A Amazon também já reagiu à denúncia e garante que “não tolera violações do seu código de conduta”, avaliando com regularidade as condições de trabalho nas empresas fornecedoras através de peritos independentes. “Se encontrarmos algum tipo de violação, tomamos medidas apropriadas, incluindo a solicitação de acções correctivas imediatas. Estamos a investigar o caso com urgência junto da Foxconn e já enviámos equipas de especialistas que chegaram ontem ao local para investigar o sucedido”, disse um porta-voz da empresa ao jornal britânico.

“Trabalhar dez horas por dia é muito cansativo”

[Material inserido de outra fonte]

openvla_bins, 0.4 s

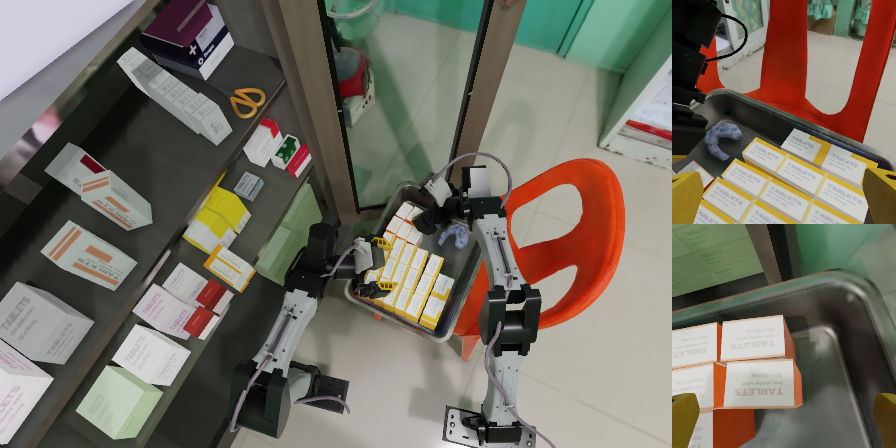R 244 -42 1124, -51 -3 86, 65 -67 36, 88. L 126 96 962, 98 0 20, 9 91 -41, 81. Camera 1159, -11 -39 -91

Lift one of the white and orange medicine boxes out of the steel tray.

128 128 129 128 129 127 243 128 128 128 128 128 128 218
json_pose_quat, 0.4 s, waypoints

Uma das jovens entrevistadas pelo The Guardian, Xiao Fang (nome fictício), estudante de informática de 17 anos, conta que o trabalho que está a realizar na fábrica não está relacionado em nada com o seu curso. Inicialmente, Xiao Fang foi informada pela sua professora de que trabalharia oito horas por dia, cinco dias por semana. Mas, depois de um mês de trabalho na fábrica, passou a trabalhar dez horas por dia e seis dias por semana. 

A estudante recebeu a tarefa de aplicar um filme protector em cerca de 3000 Echo Dots por dia. “No início não estava muito habituada a trabalhar numa fábrica, mas depois do primeiro mês adaptei-me, ainda que com relutância, ao trabalho. Trabalhar dez horas por dia, todos os dias, é muito cansativo”, confessou. A jovem conta ainda que quando se tentou queixar do trabalho extra foi informada pela sua professora que, caso se recusasse a cumprir, seria prejudicada nas notas e veria dificultada a conclusão dos estudos e o pedido de bolsa à instituição. 

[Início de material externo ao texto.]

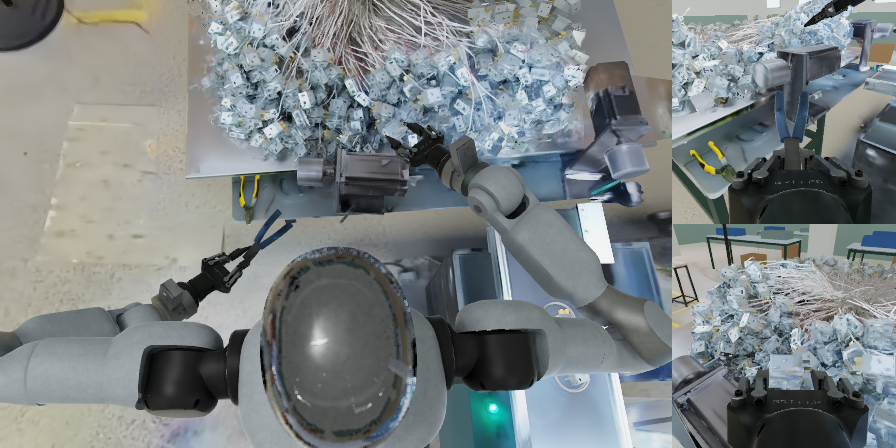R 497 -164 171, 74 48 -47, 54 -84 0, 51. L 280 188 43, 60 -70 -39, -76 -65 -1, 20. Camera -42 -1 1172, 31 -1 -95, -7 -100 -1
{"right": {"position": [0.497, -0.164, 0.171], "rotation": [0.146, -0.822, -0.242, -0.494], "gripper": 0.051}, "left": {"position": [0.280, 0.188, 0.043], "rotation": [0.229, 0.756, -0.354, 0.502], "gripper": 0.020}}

Os documentos foram enviados à China Labour Watch, uma organização não-governamental que se dedica à luta pelos direitos dos trabalhadores chineses, que por sua vez os entregou ao The Guardian. Entre outras denúncias, revelam também que a fábrica não estava a conseguir contratar trabalhadores permanentes, daí que tenha recorrido a escolas para obter mão-de-obra. Um dos documentos afirma que a Foxconn precisa de cerca de 7000 trabalhadores para suportar a produção entre Abril e Outubro, mas que só é capaz de recrutar uma média de 30 trabalhadores por semana.

Outros documentos da empresa mostram também que a Foxconn paga aos estagiários um total de 16,54 yuans por hora (cerca de 2,09 euros), incluindo horas extra, num trabalho em que o salário base é de 1,27 euros por hora, e que este salário, já de si muito abaixo da média, foi reduzido desde 2018​. Em contraste, os ditos trabalhadores regulares custam à empresa cerca de 20,18 yuan por hora (2,55 euros).

Esta não é a primeira vez que a Foxconn está envolvida em escândalos relacionados com a contratação ilegal de estudantes. Já em 2017, vários estudantes chineses denunciaram que trabalharam mais horas do que o legalmente permitido na fábrica que, na altura, tinha a cargo a montagem do novo iPhone X da Apple. Seis destes adolescentes contaram ao Financial Times (FT) que trabalharam regularmente 11 horas por dia na fábrica de Zhengzhou. Também em 2014, a Foxconn Technology Group admitiu ter crianças de 14 anos a trabalhar nas suas fábricas na China e reconheceu a participação num crime que viola a lei do trabalho chinesa.

Tal como no caso que agora envolve a Amazon, a Foxconn e outras empresas que são grandes empregadoras na China foram acusadas de usarem estágios atribuídos a estudantes como fonte de trabalho barato. Os alunos em estágio eram usados pelas empresas com dificuldade em encontrar trabalhadores para determinadas fases das linhas de produção devido aos baixos salários oferecidos.